In order to run the R codes in this document in your own computer, you need to install the following software:

  • R, along with the packages from CRAN:
  • deSolve, a library for solving differential equations
  • ggplot2, a library for plotting
  • reshape2, for manipulating data.frames
  • rmarkdown, para converter este documento em html ou pdf.
  • Opcionalmente, pode-se usar o ambiente RStudio para editar e converter documentos no formato rmarkdown

To install R, download it from its homepage (Windows or Mac): On Linux, you can install it using your distribution’s prefered way, e.g.:

  • Debian/Ubuntu: sudo apt-get install r-base
  • Fedora: sudo yum install R
  • Arch: sudo pacman -S r

To install the packages, all you have to do is run the following in the R prompt

    install.packages(c("deSolve", "ggplot2", "rmarkdown"))

The R code presented here and some additional examples are available at (thanks, Diogro!).

Code snippets shown here can also be copied into a pure text file with .r or .R extension and ran directly in an R shell.

How numerical integration works

Let’s say we have a differential equation that we don’t know how (or don’t want) to derive its (analytical) solution. We can still find out what the solutions are through numerical integration. So, how does that work?

The idea is to approximate the solution at successive small time intervals, extrapolating the value of the derivative over each interval. For example, let’s take the differential equation

\[ \frac{dx}{dt} = f(x) = x (1 - x) \]

with an initial value \(x_0 = 0.1\) at an initial time \(t=0\) (that is, \(x(0) = 0.1\)). At \(t=0\), the derivative \(\frac{dx}{dt}\) values \(f(0.1) = 0.1 \times (1-0.1) = 0.09\). We pick a small interval step, say, \(\Delta t = 0.5\), and assume that the derivative value is a good approximation to the function over the whole interval from \(t=0\) up to \(t=0.5\). This means that in this time \(x\) is going to increase by \(\frac{dx}{dt} \times \Delta t = 0.09 \times 0.5 = 0.045\). So our approximate solution for \(x\) at \(t=0.5\) is \(x(0) + 0.045 = 0.145\). We can then use this value of \(x(0.5)\) to calculate the next point in time, \(t=1\). We calculate the derivative at each step, multiply by the time step and add to the previous value of the solution, as in the table below:

\(t\) \(x\) \(\frac{dx}{dt}\)
0 0.1 0.09
0.5 0.145 0.123975
1.0 0.206987 0.164144
1.5 0.289059 0.205504
2.0 0.391811 0.238295

Of course, this is terribly tedious to do by hand, so we can write a simple program to do it and plot the solution. Below we compare it to the known analytical solution of this differential equation (the logistic equation). Don’t worry about the code just yet: there are better and simpler ways to do it!
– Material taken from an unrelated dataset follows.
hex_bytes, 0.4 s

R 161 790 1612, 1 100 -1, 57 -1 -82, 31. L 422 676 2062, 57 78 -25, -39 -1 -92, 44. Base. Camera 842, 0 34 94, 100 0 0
    # time intervals: a sequence from zero to ten at 0.5 steps
    time <- seq(0, 10, by = 0.5)
    # initial condition
    x0 <- 0.1
    ## The function to be integrated (right-hand expression of the derivative above)
    f <- function(x){x * (1.-x)}
    ## An empty R vector to store the results
    x <- c()
    ## Store the initial condition in the first position of the vector
    x[1] <- x0
    # loop over time: approximate the function at each time step
    for (i in 1:(length(time)-1)){
        x[i+1] = x[i] + 0.5 * f(x[i])
    # plotting 
    curve(0.1 * exp(x)/(1+0.1*(exp(x)-1.)), add=T)
    legend("topleft", c("approximation", "analytical"), 
           pch=c(1,NA), lty=c(NA,1))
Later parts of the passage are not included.